Pretrained Models¶
Performing inference using pretrained models in Pythia is easy. Pickup a pretrained model from the table below and follow the steps to do inference or generate predictions for EvalAI evaluation. This section expects that you have already installed the required data as explained in quickstart.

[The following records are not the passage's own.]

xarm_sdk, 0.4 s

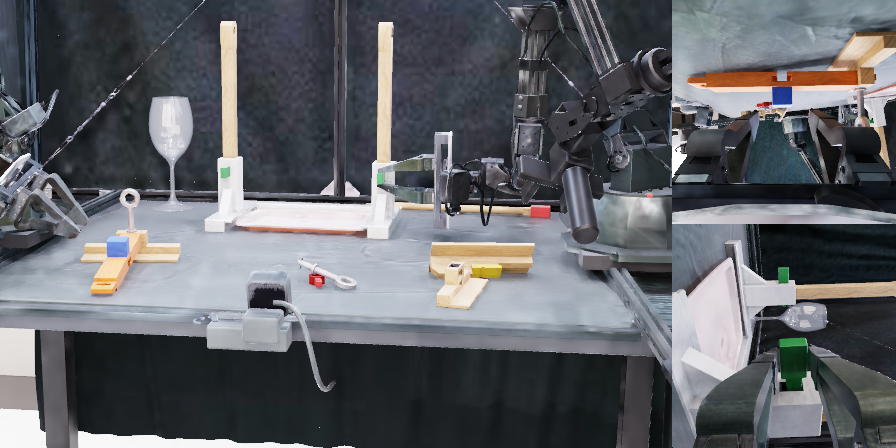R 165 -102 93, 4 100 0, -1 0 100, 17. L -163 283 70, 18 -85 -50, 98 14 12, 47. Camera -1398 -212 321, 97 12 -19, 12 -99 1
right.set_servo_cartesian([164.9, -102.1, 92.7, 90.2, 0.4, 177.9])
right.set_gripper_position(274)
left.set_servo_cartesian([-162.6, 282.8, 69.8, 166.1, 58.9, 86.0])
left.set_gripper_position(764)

Model | Model Key | Supported Datasets | Pretrained Models | Notes |
Pythia | pythia | vqa2, vizwiz, textvqa, visual_genome, | vqa2 train+val, vqa2 train only, vizwiz | VizWiz model has been pretrained on VQAv2 and transferred |
LoRRA | lorra | vqa2, vizwiz, textvqa | textvqa | |
CNNLSTM | cnn_lstm | clevr | Features are calculated on fly in this on | |
BAN | ban | vqa2, vizwiz, textvqa | Coming soon! | Support is preliminary and haven’t been tested throughly. |
BUTD | butd | coco | coco |
Now, let’s say your link to pretrained model model
is link
(select from table > right click > copy link address), the respective config should be at
configs/[task]/[dataset]/[model].yml
. For example, config file for vqa2 train_and_val
should be
configs/vqa/vqa2/pythia_train_and_val.yml
. Now to run inference for EvalAI, run the following command.
cd ~/pythia/data
mkdir -p models && cd models;
# Download the pretrained model
wget [link]
cd ../..;
python tools/run.py --tasks [task] --datasets [dataset] --model [model] --config [config] \
--run_type inference --evalai_inference 1 --resume_file data/[model].pth
If you want to train or evaluate on val, change the run_type
to train
or val
accordingly. You can also use multiple run types, for e.g. to do training, inference on
val as well as test you can set --run_type
to train+val+inference
.
if you remove --evalai_inference
argument, Pythia will perform inference and provide results
directly on the dataset. Do note that this is not possible in case of test sets as we
don’t have answers/targets for them. So, this can be useful for performing inference
on val set locally.
Table below shows evaluation metrics for various pretrained models:
Model | Dataset | Metric | Notes |
Pythia | vqa2 (train+val) | test-dev accuracy - 68.31% | Can be easily pushed to 69.2% |
Pythia | vqa2 (train) | test-dev accuracy - 66.7% | |
Pythia | vizwiz (train) | test-dev accuracy - 54.22% | Pretrained on VQA2 and transferred to VizWiz |
LoRRA | textvqa (train) | val accuracy - 27.4% | |
BUTD | coco (karpathy-train) | BLEU 1 - 76.02, BLEU 4- 35.42
METEOR- 27.39, ROUGE_L- 56.17
CIDEr - 112.03, SPICE - 20.33
|
Beam Search(length 5), Karpathy test split |
Note for BUTD model : For training BUTD model use the config butd.yml
. Training uses greedy decoding for validation. Currently we do not have support to train the model using beam search decoding validation. We will add that support soon. For inference only use butd_beam_search.yml
config that supports beam search decoding.